Moreover, the majority of people who are intersex, are not Transsexuals. So for example a male baby with deformed genitalia is extremely unlikely to become Transsexual in later life. There is no medical evidence at all that there is any link between intersex conditions and Transsexualism.

Sometimes people post claims on the internet about the percentage of people in the general population who suffer from an intersex condition. This will be spurious or at the very least, posted wrongly in good faith. Nobody knows what percentage of the population suffer from an intersex condition. This is because there is no clear definition of what exactly counts as intersex and because there is no requirement for this condition to be recorded centrally.

Research was carried out by Anne Fausto-Sterling in order to estimate the frequency in which intersex conditions occur. She did this by reviewing the medical literature from 1955 to 1988. But she is clear that this is only an estimate.

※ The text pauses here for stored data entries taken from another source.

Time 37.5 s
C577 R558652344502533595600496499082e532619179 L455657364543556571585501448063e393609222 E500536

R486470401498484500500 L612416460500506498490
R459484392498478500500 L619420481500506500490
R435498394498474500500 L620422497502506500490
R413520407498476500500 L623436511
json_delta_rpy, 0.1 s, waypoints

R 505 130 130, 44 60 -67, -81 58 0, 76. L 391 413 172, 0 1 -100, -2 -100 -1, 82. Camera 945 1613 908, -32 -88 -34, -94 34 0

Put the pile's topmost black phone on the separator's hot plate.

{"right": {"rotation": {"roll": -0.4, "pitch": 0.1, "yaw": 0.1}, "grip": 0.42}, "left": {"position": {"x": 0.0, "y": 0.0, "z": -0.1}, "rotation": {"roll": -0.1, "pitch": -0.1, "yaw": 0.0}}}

Not XX and not XY one in 1,666 births
Klinefelter (XXY) one in 1,000 births
Androgen insensitivity syndrome one in 13,000 births
Partial androgen insensitivity syndrome one in 130,000 births
Classical congenital adrenal hyperplasia one in 13,000 births
Late onset adrenal hyperplasia one in 66 individuals
Vaginal agenesis one in 6,000 births
Ovotestes one in 83,000 births
Idiopathic (no discernable medical cause) one in 110,000 births
Iatrogenic (caused by medical treatment, for instance progestin administered to pregnant mother) no estimate
5 alpha reductase deficiency no estimate
Mixed gonadal dysgenesis no estimate
Complete gonadal dysgenesis one in 150,000 births
Hypospadias (urethral opening in perineum or along penile shaft) one in 2,000 births
Hypospadias (urethral opening between corona and tip of glans penis) one in 770 births
 
Total number of people whose bodies differ from standard male or female one in 100 births
Total number of people receiving surgery to “normalize” genital appearance one or two in 1,000 births 

http://www.isna.org/faq/frequency

Occasionally Transactivists post claims that most Transsexuals are suffering from a diagnosed intersex condition such as 5alpha-reductase-2 deficiency (5alpha-RD-2) or 17beta-hydroxysteroid dehydrogenase-3 deficiency (17beta-HSD-3).

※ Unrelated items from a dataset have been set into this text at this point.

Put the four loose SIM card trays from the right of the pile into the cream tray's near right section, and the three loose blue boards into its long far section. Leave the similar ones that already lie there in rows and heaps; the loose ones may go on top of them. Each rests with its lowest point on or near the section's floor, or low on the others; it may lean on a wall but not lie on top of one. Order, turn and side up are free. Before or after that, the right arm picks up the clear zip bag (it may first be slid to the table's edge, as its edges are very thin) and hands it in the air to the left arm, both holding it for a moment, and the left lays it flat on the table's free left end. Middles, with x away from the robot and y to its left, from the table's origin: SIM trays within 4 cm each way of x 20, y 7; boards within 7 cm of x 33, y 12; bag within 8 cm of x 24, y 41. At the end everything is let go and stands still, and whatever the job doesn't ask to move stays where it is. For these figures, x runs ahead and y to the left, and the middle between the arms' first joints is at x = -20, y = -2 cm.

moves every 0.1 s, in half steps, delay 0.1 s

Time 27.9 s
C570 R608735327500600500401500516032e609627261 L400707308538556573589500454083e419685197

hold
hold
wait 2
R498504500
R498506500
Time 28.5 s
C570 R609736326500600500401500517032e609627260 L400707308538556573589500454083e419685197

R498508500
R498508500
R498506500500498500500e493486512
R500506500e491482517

In both of these conditions, children appear to be largely one sex and then during puberty, characteristics of the other sex appear. So with 5alpha-reductase-2-deficiency, individuals can have normal male external genitalia, ambiguous genitalia, or normal female genitalia. However usually they are born with very ambigous genitalia with a phallus like clitoris, male gonads, including testicles often hidden until puberty, and Wolffian structures. They usually, but not always, have female primary sex characteristics. As a consequence, they are often raised as girls.

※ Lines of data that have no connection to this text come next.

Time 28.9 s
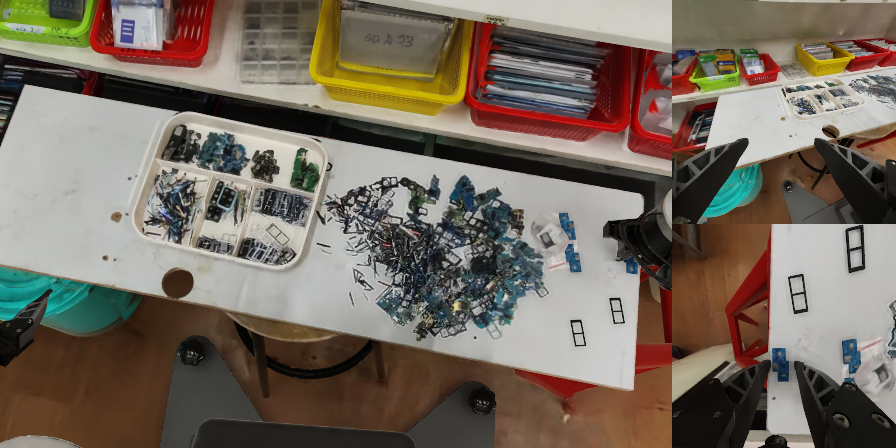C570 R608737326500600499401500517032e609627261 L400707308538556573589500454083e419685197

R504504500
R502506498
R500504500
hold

At puberty they develop some typically male characteristics which can include the descending of the testes, facial/body hair typically seen in males, the deepening of the voice, etc. This condition is caused by a faulty gene.

These are both very rare conditions, except in a few geographical areas such as the Dominican Republic where 5alpha-reductase-2 deficiency is more common. However, they are clearly biological conditions and are intersex conditions that are usually diagnosed close to birth or more rarely, at puberty when typically male physical characteristics start to appear.